Analyze commute options between home and work locations by comparing transportation modes, travel times, distances, and turn-by-turn directions for informed decisions.

Instructions

Perform a detailed commute analysis between home and work locations.

This advanced tool analyzes commute options between two locations (typically home and work), comparing multiple transportation modes and providing detailed metrics for each option. Includes estimated travel times, distances, turn-by-turn directions, and other commute-relevant data. Essential for real estate decisions, lifestyle planning, and workplace relocation analysis.

Args: home_latitude: Home location latitude (decimal degrees) home_longitude: Home location longitude (decimal degrees) work_latitude: Workplace location latitude (decimal degrees) work_longitude: Workplace location longitude (decimal degrees) modes: List of transportation modes to analyze (options: "car", "foot", "bike") depart_at: Optional departure time (format: "HH:MM") for time-sensitive routing

Returns: Comprehensive commute analysis with: - Summary comparing all transportation modes - Detailed route information for each mode - Total distance and duration for each option - Turn-by-turn directions

Input Schema

TableJSON Schema

Name	Required	Description	Default
`home_latitude`	Yes
`home_longitude`	Yes
`work_latitude`	Yes
`work_longitude`	Yes
`modes`	No
`depart_at`	No

Implementation Reference

src/osm_mcp_server/server.py:949-1052 (handler)

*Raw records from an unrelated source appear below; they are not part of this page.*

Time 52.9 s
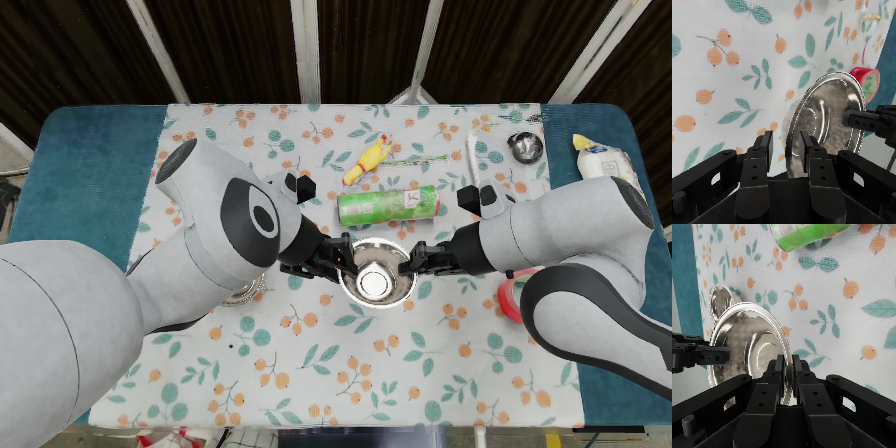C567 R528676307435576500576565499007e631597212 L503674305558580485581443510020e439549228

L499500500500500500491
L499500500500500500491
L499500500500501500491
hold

The core handler function for the 'analyze_commute' MCP tool. It performs detailed commute analysis by fetching reverse geocoding for addresses and routing data for multiple transportation modes (car, foot, bike) using the OSMClient, then compiles a comparison of options including distances, durations, and directions.

@mcp.tool()
async def analyze_commute(
    home_latitude: float,
    home_longitude: float,
    work_latitude: float,
    work_longitude: float,
    ctx: Context,
    modes: List[str] = ["car", "foot", "bike"],
    depart_at: str = None  # Time in HH:MM format, e.g. "08:30"
) -> Dict[str, Any]:
    """
    Perform a detailed commute analysis between home and work locations.
    
    This advanced tool analyzes commute options between two locations (typically home and work),
    comparing multiple transportation modes and providing detailed metrics for each option.
    Includes estimated travel times, distances, turn-by-turn directions, and other commute-relevant
    data. Essential for real estate decisions, lifestyle planning, and workplace relocation analysis.
    
    Args:
        home_latitude: Home location latitude (decimal degrees)
        home_longitude: Home location longitude (decimal degrees)
        work_latitude: Workplace location latitude (decimal degrees)
        work_longitude: Workplace location longitude (decimal degrees)
        modes: List of transportation modes to analyze (options: "car", "foot", "bike")
        depart_at: Optional departure time (format: "HH:MM") for time-sensitive routing
        
    Returns:
        Comprehensive commute analysis with:
        - Summary comparing all transportation modes
        - Detailed route information for each mode
        - Total distance and duration for each option
        - Turn-by-turn directions
    """
    osm_client = ctx.request_context.lifespan_context.osm_client
    
    # Get address information for both locations
    home_info = await osm_client.reverse_geocode(home_latitude, home_longitude)
    work_info = await osm_client.reverse_geocode(work_latitude, work_longitude)
    
    # Get commute information for each mode
    commute_options = []
    
    for mode in modes:
        ctx.info(f"Calculating {mode} route for commute analysis")
        
        # Get route from OSRM
        try:
            route_data = await osm_client.get_route(
                home_latitude, home_longitude,
                work_latitude, work_longitude,
                mode
            )
            
            if "routes" in route_data and len(route_data["routes"]) > 0:
                route = route_data["routes"][0]
                
                # Extract directions
                steps = []
                if "legs" in route:
                    for leg in route["legs"]:
                        for step in leg.get("steps", []):
                            steps.append({
                                "instruction": step.get("maneuver", {}).get("instruction", ""),
                                "distance": step.get("distance"),
                                "duration": step.get("duration"),
                                "name": step.get("name", "")
                            })
                
                commute_options.append({
                    "mode": mode,
                    "distance_km": round(route.get("distance", 0) / 1000, 2),
                    "duration_minutes": round(route.get("duration", 0) / 60, 1),
                    "directions": steps
                })
        except Exception as e:
            ctx.warning(f"Error getting {mode} route: {str(e)}")
            commute_options.append({
                "mode": mode,
                "error": str(e)
            })
    
    # Sort by duration (fastest first)
    commute_options.sort(key=lambda x: x.get("duration_minutes", float("inf")))
    
    return {
        "home": {
            "coordinates": {
                "latitude": home_latitude,
                "longitude": home_longitude
            },
            "address": home_info.get("display_name", "Unknown location")
        },
        "work": {
            "coordinates": {
                "latitude": work_latitude,
                "longitude": work_longitude
            },
            "address": work_info.get("display_name", "Unknown location")
        },
        "commute_options": commute_options,
        "fastest_option": commute_options[0]["mode"] if commute_options else None,
        "depart_at": depart_at
    }

Tool Definition Quality

A4.2/5.0

Behavior3/5

Does the description disclose side effects, auth requirements, rate limits, or destructive behavior?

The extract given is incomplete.